I'm not a very sexually experienced female. I've had sex before with a man who i would say was "average" length with a good girth. Unfortuanately, he's been the only man I've had sex with....so i'm not exactly "broken in" to say the least. My sexual experience with that man was a bit uncomfortable at first(that was my first time with sexual intercourse) but after a few tries, things worked out great over the course of a year. I've not had sexual intercourse since then, which leaves me about 4years without any exercise down there.

My concern is this....my new boyfriend's penis is twice the size if not bigger than the last guy i was with. He has strayed away from being too intimate with me because of this...unknown to me until recently. We have discussed sex and he has let his concern be known. He was always shy about getting too intimate because he didn't want to scare me away from his size. He has had negative reactions to his size in the past....i try to keep him positive about his anatomy, and let him know that, that isn't important to me, that i will go through whatever pain it might bring to be with him. I really like him :wub: large penis or not!

I am not afraid nor scared to have sex with him....but I do worry about whether or not it will be a good experience for us both. I am willing to try things in advance...perhaps sizing myself for him with a dildo or something? I have not asked him what he thought of this...but i'm am curious if it would be worth a try, or rather wait and let him brake me in for himself? guys what do you think? I just love this guy so much and want give him a pleasant experience with sex for once! When i think about having sex with him, his size isn't what i'm thinking about....but i realize that maybe i should be more thoughtful of that....
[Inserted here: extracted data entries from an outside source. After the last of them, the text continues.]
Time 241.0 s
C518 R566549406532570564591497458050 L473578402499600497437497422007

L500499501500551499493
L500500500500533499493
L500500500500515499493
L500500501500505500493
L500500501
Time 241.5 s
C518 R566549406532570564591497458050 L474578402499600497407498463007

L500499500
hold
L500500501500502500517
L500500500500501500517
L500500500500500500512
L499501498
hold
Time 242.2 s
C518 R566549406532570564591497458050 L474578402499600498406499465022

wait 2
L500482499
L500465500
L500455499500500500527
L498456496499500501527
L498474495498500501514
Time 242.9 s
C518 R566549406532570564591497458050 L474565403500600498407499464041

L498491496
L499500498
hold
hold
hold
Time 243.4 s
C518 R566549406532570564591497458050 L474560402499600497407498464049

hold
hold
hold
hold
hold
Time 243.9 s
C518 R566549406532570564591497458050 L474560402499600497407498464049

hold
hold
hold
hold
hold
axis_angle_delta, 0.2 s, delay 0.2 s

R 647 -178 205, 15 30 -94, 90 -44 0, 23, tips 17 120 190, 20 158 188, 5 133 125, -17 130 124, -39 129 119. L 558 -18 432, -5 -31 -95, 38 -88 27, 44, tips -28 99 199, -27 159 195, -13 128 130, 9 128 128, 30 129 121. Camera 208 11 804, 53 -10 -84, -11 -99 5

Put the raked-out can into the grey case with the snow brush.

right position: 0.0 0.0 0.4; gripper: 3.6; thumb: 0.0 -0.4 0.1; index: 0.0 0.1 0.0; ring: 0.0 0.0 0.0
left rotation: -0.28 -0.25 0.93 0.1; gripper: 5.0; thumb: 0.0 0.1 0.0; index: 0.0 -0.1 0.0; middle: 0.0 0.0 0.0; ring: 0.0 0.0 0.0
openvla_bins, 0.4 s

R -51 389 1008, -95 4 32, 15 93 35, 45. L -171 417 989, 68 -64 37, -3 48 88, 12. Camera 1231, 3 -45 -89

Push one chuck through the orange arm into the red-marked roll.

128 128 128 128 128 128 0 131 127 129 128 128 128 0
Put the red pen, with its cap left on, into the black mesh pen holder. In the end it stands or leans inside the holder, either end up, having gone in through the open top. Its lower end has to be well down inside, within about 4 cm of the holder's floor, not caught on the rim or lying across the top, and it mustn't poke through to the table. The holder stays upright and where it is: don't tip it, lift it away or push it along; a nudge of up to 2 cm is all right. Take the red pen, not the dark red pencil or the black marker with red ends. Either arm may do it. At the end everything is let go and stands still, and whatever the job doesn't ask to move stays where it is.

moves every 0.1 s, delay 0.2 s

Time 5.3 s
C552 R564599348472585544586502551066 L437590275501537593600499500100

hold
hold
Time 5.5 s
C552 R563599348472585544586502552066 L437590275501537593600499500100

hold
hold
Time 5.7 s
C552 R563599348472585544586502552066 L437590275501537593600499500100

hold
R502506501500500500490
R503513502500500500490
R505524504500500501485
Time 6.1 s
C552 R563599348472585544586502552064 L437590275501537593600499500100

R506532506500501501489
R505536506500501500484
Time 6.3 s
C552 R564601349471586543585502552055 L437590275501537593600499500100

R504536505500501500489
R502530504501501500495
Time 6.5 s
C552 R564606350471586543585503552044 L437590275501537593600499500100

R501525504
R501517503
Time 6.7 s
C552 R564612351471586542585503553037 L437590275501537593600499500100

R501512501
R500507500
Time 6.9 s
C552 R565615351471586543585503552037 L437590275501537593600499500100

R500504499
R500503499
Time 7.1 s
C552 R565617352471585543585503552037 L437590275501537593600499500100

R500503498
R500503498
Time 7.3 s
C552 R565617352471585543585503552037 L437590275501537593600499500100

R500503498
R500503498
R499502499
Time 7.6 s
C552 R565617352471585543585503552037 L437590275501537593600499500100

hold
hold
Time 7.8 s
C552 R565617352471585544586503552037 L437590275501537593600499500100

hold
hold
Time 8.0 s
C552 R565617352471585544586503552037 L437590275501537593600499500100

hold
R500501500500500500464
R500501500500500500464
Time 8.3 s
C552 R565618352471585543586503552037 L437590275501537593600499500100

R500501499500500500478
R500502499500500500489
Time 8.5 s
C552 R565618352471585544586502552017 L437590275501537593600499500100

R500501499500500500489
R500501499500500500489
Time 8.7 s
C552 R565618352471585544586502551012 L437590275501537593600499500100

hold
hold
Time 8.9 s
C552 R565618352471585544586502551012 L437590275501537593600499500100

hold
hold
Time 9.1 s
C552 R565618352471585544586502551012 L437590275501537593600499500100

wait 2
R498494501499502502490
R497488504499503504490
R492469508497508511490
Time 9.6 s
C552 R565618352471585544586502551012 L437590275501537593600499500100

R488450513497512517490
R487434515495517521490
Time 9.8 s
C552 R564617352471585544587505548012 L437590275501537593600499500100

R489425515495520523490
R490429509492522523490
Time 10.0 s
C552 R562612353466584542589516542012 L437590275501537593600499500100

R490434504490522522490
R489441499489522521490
So Ladies....do you have any suggestions about how i can maybe prepare myself for him? I've read a lot about how my vagina will accomodate him, theoretically....but i'm curious about the actuality of it. I've also seemed to find that it's easier for the woman to be on top so she can control how much of the man's penis enters her....what do you all think from experience? i think at first it would be easier for him to enter me missionary style until i get used to him, then experiment from there....? I cannot see having sex with a larger penis any different than with an average or smaller, except for "first entry." Then of course there is the length issue, how far will be too far etc. I guess my main concern is just fitting with him. I do realize that we would need to take it slow and it might take a few times before we are able to have full intercourse.....

Suggestions.....anyone?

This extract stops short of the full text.